Do you know why people don't like meditation? It's not for the reason many say, which is, "I just can't sit down and quiet my mind." I had an aha realization. It's not the quieting of the mind that's the challenge; it's discovering what lies inside that's the challenge. When you begin the process, the goal isn't to calm the mind but to get into your mind, your body—specifically your heart—and then into your soul. When you get that deep, that's when the real shit opens up. That's when you start considering therapy and coaching because you have no choice but to discover your personal journey and purpose. It will rock your world and shake you up, but it's so fucking worth it.
Mirroring is the way to grow. Every step you take and every human you connect with is a mirror to you, especially in romantic relationships. I dated women who had no problems holding up those mirrors. There were mirrors everywhere! Eventually, I got the point and headed to therapy.
Therapy changed my life. It allowed me to open up and air out all the old scabs that never healed properly.
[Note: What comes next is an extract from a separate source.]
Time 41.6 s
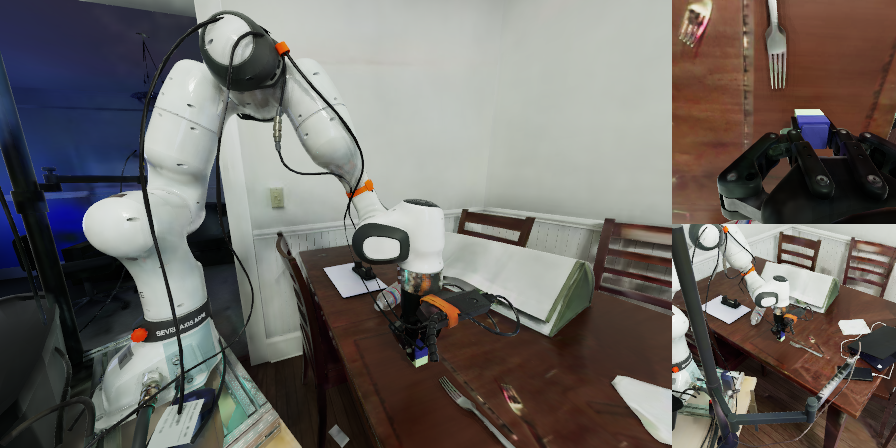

You know, I have this thing called Nexus. It allows me to bypass the line at the airport simply by scanning my eyes, generating wonder, awareness and curiosity. It reminds me how unique I am and how important it is to stay on my path, discover my personal journey, and unlock and reveal the portals within me. We have yet to reach the peak of our capacity. People talk about how the world is ending. I believe we are just beginning. So don't worry about the outside noise; don't pay too much attention. Decrease the external volume and increase the internal volume.
If you ever question your unique nature or authenticity, think about your iris and your fingerprints. There are seven billion-plus people on this planet, and there's only one authentic you.
Embrace fear and respect the failures because that's where evolution is waiting for you.
Rocking vulnerability feels good. My heart is a little more open today than it was before the talk. I love the path I'm on because I know it's my path to walk.